The frequent use of Fe supplements with BioPerine® would stimulate the possibility of achieving more significant positive effects on some of the parameters involved in the metabolism of Fe, with lower doses, which reduces the risks of Fe overload on the gastrointestinal tract and possible deposits in organs and tissues, and attenuates the potent pro-oxidant effect of Fe. The accumulation of Fe inside the cells increases their oxidative stress, which translates into a high production of free radicals and reactive oxygen and nitrogen species, which contributes directly to muscle damage. This situation is especially critical in athletes, where the skeletal muscle has been damaged due to physical activity; one could add the pro-oxidant event of excess Fe derived from hyper-supplementation. Therefore, muscle damage will be exacerbated, which directly affects health and physical performance.
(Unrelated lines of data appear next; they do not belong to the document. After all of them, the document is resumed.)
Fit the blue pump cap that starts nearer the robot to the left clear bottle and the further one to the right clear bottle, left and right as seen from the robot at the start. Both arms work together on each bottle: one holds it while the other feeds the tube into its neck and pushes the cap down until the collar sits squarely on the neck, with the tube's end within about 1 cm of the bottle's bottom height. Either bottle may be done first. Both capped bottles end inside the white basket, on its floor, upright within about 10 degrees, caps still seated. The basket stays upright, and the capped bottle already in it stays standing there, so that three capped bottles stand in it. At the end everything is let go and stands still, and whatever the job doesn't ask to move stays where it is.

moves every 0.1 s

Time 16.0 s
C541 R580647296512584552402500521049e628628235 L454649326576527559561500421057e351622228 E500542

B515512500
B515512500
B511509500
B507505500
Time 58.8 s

However, iron metabolism is not the only player affecting muscle performance. Due to the complexity of muscle physiology, other factors can have a decisive influence on skeletal muscle, such as age, lipotoxicity, muscle stiffness, and the role of caloric restriction in muscle health [
54,
55,
56]. In this way, sarcopenia is the age-associated loss of muscle mass and function. Aging is a physiological process involving biochemical and morphological changes that are affected throughout the muscle [
54]. These biological aging processes include reduced regenerative capacity by stem cell exhaustion, cellular senescence, increased pro-inflammatory intercellular signaling, insulin resistance, lipotoxicity, dysregulated nutrient sensing, mitochondrial dysfunction and increased oxidative stress [
54,
56]. This damage is associated with inflammation, protein catabolism, myocyte apoptosis, alteration of functional capacity, muscle atrophy, increase muscle stiffness, and, therefore, decreased muscle performance [
56].
Moreover, histopathological muscle changes as a result of the pathways triggered by sarcopenia, which affect muscle performance, are changes in muscle fiber size and number, causing mass muscle reduction with age and selective atrophy of muscle fibers [
54,
56]. In addition, another factor to consider in performance and muscle function is caloric restriction (CR) [
55]. CR-induced effects are related to aging in skeletal muscle. In an animal model, Chen et al. [
55] observed that CR modulates mTOR signaling and the ubiquitin-proteasome pathway (UPP). CR did not alter mTOR signaling and UPP in the soleus muscles of young and adult rats, whereas CR altered the pathways in middle-aged rats, stimulating muscle protein degradation [
55].
Finally, we believe that more studies are necessary because the pharmacokinetics of drugs and natural products is modulated with administered of piperine, which could enhance both therapeutic and adverse effects. For this reason, it is necessary to know the set of interactions between piperine and Fe by studying the effects of variations in dose, dose frequency and duration of treatment on the ability to modify (stimulating or inhibiting) the activity of metabolic enzymes and transporters, depending on the conditions of the treatment administered. For safe application of piperine and iron, clinical studies with long-term interventions should be conducted. This will allow the therapeutic action of piperine to be exploited in formulations with other products. Thus, more research is needed, and this may lead to an advance in oral Fe supplementation for physically active healthy individuals.